An Immune Interaction Network driven approach for identifying biomarkers for Peri-implantitis
J1FDX ePOSTER BASIC RESEARCH
Background: Identifying valuable biomarkers to combat peri-implant diseases is an imperative and demanding task in biomedical research now. Molecular facts of peri-implant diseases are increasingly abundant due to the rapid advances in High-throughput data. However, a great gap remains in ide the use in implant dentistry. ntifying the potential molecular data associated with the phenotype. Hence, an interaction network based on differential expression pattern in peri-implantitis has been used to identify small RNA based biomarkers.
Aim/Hypothesis: Peri-implantitis is chronic inflammatory diseases linked to the accretion of a pathogenic biofilm on the implant surface, which are characterized by resorption of the implant-bone. Aim of the study is to identify sRNA biomarkers in peri-implantitis using system biology-based approach.
Materials and Methods: A meta-analysis of differential expression patter in peri-implantitis performed using GEO2R an interactive online tool to identify DEGs from GEO series. Six Gene expression profiles of peri-implant disease patients acquired from GSE57631. Following KEGG and GO analysis, a functional annotation for DEGs was performed. P < 0.05 was considered to indicate a statistically significant. Top 250 upregulated genes in peri-implantitis were retrieved. The gene ontology on immune regulation was constructed using Cytoscape V3.2, and density-based clustering was performed to identify highly dense hubs having a strong association in peri-implantitis phenotype. Further, the interaction network was enriched with small RNA associated with coexpression pattern, and its role in phenotype regulation was determined.
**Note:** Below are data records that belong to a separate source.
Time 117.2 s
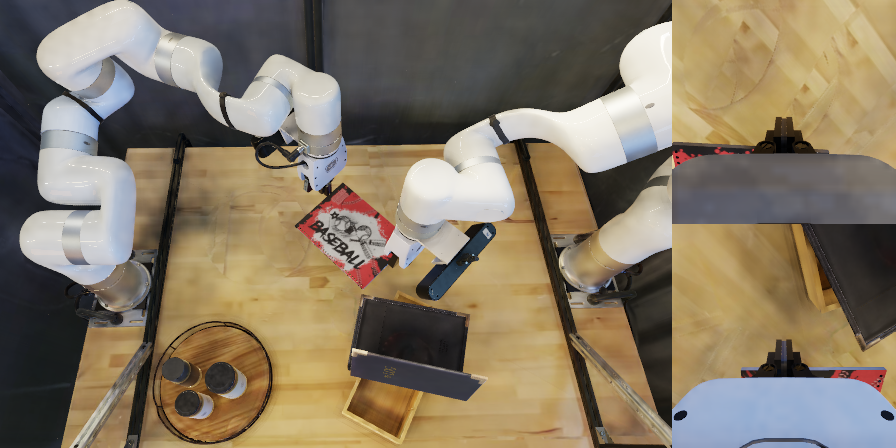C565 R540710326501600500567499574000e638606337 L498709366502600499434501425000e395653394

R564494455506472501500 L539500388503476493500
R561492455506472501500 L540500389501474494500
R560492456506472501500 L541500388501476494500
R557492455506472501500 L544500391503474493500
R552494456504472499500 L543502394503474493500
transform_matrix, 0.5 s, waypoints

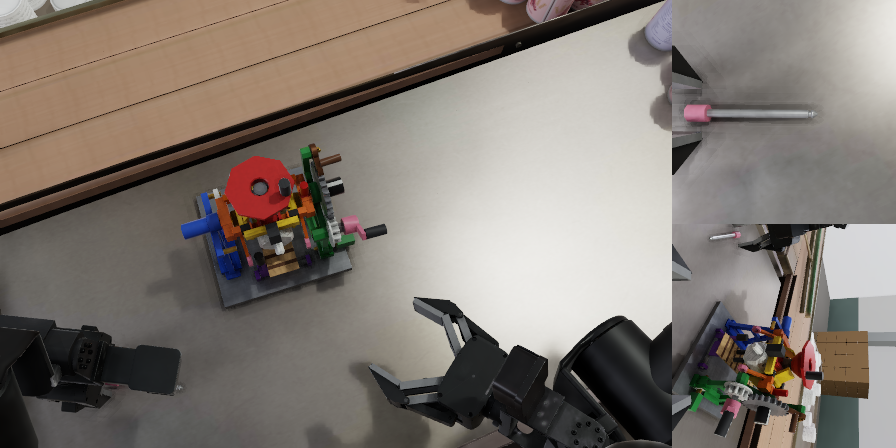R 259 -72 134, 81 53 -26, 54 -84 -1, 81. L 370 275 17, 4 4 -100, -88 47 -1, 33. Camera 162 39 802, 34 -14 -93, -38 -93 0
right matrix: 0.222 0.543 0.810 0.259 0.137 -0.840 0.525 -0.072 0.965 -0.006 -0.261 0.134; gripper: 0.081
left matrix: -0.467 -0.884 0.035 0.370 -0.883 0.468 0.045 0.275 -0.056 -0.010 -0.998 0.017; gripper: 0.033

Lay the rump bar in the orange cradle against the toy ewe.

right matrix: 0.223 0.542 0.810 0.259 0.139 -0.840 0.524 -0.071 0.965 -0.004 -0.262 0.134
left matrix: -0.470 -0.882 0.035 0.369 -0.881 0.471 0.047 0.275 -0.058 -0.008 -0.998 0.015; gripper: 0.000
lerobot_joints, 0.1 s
Results: The meta-analysis of six peri-implantitis dataset was performed, and the top 250 genes retrieved. Among the top 250 genes, those regulating immunomodulatory phenotypes determined using gene ontology interaction network. The interaction network was further clustered based on the density of interactions, and potential regulatory hubs were identified. Among the top regulatory hubs the genes PSMA6, PSMB2, PSMB3, PSMD4, PSME3 regulating antigen processing and presentation to MHC II and genes IFNA2, IFNA10, IFNA5 and POU1F1 regulating natural killer cells were determined to be key driver genes of peri-implantitis inflammatory phenotype. The interaction network was further enriched with coexpression genes and small RNA data to determine potential biomarkers. Among them, hsa-miR-31-5p associated with PSMB2 can be a potential biomarker for peri-implantitis diagnosis.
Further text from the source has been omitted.